Parmi la multitude de projets Vinci, les partenariats tissés par notre Haute Ecole avec le Maroc depuis quelques années reflètent un engagement vivant et un réel questionnement pour nos pratiques et nos points de vue sur le monde. Rencontre avec trois femmes membres de la communauté Vinci impliquées dans un des projets de partenariat belgo-marocain coordonnés par le service international Vinci, dans les domaines de la santé et de la pédagogie : Florence Orlandi, cheffe du département des soins infirmiers, Justine Herpoel et Aline Turchet, étudiantes en dernière année d’instit’ primaire, actuellement en stage au Maroc.

HEVINCI article partenariat Maroc

Rendez-vous Teams oblige, nous nous sommes parlé entre deux coupures de wifi, un chien à sortir, et des enfants à nourrir. Nouvelles habitudes du télétravail en mode covid style. Qu’à cela ne tienne, la richesse de l’interview de la cheffe de département soins infirmiers ainsi que du récit de nos deux étudiantes en direct de leur chambre marocaine nous rappelle à quel point le terrain et le contact direct, " en présence ", sont essentiels pour avancer ensemble et participer à l’évolution des pratiques et des mentalités.

V MAG - Justine et Aline, pouvez-vous nous dire en quoi consiste votre séjour au Maroc ?

J & A - Nous sommes là pour effectuer un stage long, c’est-à-dire notre stage de troisième année dans l’enseignement primaire et notre PPFE (travail de fin d’études)*. Arrivées le 18 février dernier, on a été directement propulsées dans la culture marocaine en rejoignant une petite ville du Nord du Maroc, Ksar El Kebir, où nous avons été accueillies et logées chez le directeur de l’école, au sein de sa famille. Une expérience incroyable … incroyablement fatigante aussi (rires).

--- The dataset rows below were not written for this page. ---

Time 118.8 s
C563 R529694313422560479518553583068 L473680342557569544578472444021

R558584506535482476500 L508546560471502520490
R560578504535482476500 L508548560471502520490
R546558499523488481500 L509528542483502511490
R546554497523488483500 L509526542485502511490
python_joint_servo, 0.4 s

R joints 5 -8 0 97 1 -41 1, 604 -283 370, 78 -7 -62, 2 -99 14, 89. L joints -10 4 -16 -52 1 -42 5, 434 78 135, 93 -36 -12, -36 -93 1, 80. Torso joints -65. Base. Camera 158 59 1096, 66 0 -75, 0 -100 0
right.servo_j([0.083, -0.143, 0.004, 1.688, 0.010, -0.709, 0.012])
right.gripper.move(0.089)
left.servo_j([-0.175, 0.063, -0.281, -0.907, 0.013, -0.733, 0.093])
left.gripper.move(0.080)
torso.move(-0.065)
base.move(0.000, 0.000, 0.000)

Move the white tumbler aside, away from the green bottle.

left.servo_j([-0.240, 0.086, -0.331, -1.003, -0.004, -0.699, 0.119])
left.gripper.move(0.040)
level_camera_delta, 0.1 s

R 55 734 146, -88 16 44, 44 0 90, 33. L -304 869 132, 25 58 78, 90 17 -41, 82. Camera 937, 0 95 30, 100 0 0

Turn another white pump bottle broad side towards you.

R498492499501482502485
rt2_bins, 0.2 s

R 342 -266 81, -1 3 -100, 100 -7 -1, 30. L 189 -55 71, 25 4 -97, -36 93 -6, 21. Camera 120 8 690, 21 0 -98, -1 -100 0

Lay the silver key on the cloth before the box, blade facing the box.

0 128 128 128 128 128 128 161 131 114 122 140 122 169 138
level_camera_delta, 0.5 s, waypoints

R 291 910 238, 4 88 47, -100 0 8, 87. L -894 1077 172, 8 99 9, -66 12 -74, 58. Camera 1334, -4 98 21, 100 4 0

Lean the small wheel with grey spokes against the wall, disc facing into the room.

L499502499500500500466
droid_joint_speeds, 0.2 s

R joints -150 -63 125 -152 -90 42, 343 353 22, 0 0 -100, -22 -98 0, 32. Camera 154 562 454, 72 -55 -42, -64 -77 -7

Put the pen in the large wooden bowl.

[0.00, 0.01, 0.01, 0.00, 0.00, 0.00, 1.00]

Au-delà de l’aventure grandiose que constitue un stage à l’étranger, l’objectif de notre séjour est de retenir un aspect innovant de l’enseignement marocain et d’en extraire un dispositif pédagogique à partager avec nos collègues belges par la suite. En ce sens, nous avons décidé de nous pencher sur une démarche qui se développe vraiment ici et encore trop peu chez nous : l’enseignement inclusif.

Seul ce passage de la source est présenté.